Interpretting geometrically error bounds for alternate series

Question

Is there any way to interpret geometrically the bound errors of alternate series better?

I've been told that the error bound for an alternate series $\sum_{n=0}^\infty (-1)^n a_n$ is given by $$|R_n(x)|≤a_{n+1}$$ being $|R_n(x)|$ the error which also is given to be $S-S_n$? Not sure, but on any case I'm struggling to see how the error bound of alternate series is smaller than the next term of the sequence $a_n$, which is $a_{n+1}$ , so I'm wondering if anyone can provide a graph/drawing or whatever where I can see such thing clearer, because the way I was told this had no geometric inputs and I was looking for some and on internet I didn't quite found it either.

Answer 1

This is intended to give a graphic intuition of the result and is by no means a rigourous proof ; mainly, we won't try to understand why the series we manipulate are convergent.

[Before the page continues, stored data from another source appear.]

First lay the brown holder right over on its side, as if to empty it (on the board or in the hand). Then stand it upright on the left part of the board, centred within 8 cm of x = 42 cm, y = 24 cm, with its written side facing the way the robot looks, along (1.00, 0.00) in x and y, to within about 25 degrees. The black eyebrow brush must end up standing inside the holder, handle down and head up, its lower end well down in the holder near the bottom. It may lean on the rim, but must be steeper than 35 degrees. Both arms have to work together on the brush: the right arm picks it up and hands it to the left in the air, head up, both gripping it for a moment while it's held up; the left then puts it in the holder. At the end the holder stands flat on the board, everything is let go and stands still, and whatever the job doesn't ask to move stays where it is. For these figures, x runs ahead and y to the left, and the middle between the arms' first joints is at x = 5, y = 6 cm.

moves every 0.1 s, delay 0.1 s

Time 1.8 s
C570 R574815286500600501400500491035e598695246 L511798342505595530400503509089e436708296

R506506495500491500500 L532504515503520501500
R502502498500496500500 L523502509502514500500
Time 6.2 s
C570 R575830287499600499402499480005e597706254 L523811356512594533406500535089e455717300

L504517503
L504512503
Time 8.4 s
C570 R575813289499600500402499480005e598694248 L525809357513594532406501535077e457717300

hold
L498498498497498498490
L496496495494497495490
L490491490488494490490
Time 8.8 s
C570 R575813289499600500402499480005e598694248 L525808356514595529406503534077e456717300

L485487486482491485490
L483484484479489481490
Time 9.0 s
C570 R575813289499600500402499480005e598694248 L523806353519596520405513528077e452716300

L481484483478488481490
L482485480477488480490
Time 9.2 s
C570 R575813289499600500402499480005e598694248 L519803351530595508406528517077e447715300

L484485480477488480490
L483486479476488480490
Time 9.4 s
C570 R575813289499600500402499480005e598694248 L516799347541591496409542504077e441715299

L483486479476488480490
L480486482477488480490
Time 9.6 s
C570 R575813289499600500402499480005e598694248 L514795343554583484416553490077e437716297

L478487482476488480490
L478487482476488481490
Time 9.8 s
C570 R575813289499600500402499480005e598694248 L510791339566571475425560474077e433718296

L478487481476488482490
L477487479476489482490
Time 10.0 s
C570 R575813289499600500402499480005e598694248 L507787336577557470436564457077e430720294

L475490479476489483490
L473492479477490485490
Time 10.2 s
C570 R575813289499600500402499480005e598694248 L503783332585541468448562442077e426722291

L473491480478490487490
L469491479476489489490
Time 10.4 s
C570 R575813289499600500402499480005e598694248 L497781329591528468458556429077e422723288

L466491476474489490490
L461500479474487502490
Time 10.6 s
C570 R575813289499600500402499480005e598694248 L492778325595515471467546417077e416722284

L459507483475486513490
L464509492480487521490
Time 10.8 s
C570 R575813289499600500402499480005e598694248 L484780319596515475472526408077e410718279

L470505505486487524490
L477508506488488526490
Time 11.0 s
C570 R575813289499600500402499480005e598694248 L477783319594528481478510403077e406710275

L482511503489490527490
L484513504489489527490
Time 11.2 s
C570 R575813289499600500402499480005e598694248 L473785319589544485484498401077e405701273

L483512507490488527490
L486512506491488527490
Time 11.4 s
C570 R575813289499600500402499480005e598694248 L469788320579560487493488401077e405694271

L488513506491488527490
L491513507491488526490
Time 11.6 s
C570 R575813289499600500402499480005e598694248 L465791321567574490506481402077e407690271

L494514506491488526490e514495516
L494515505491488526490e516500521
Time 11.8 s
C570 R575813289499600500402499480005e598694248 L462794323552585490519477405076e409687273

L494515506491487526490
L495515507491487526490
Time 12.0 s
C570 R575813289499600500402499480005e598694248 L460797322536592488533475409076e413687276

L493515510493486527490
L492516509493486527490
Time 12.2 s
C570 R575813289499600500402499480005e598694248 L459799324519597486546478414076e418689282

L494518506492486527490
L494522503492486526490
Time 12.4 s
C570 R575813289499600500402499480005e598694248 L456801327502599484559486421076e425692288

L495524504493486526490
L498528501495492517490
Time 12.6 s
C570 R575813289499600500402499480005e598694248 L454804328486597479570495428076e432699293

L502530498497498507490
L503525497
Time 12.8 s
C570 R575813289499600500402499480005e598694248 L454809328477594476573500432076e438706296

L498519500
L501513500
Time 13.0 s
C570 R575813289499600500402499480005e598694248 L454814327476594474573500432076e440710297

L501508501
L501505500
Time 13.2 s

Let's note $u_n=(-1)^n a_n$. We can represent this sequence with the following graph :

For $n \in \mathbb{N}$, the error is $$R_{n} = \sum\limits_{k=0}^{+\infty} u_k - \sum\limits_{k=n}^{+\infty} u_k = \sum\limits_{k=n+1}^{+\infty} u_k.$$

On our graph, $R_n$ is the sum of all the bars starting at $u_{n+1}$ (the blue ones are positive, the red ones are negative) :

Let's first show that $R_n$ as the same sign as $u_{n+1}$ (which is $(-1)a_n$). As the sequence $(a_n)$ is decreasing (definition of an alternating series), the size of the bars in our graph is smaller and smaller. Thus, by adding two consecutive terms, we get a number that has the same sign as the first of the two terms. For example, if we have two consecutive terms were the first is positive, we get the following picture :

Thus, in this picture where $u_{n+1} \geqslant 0$, $R_n$ can be obtained by adding all the pairs of terms starting from $u_{n+1}$, i.e. by adding positive values : thus $R_n$ is positive. If we begun at a blue bar ( where $u_{n+1} \leqslant 0$, $R_n$ would be negative with the same argument. Thus $R_n$ has the same sign as $u_{n+1}$.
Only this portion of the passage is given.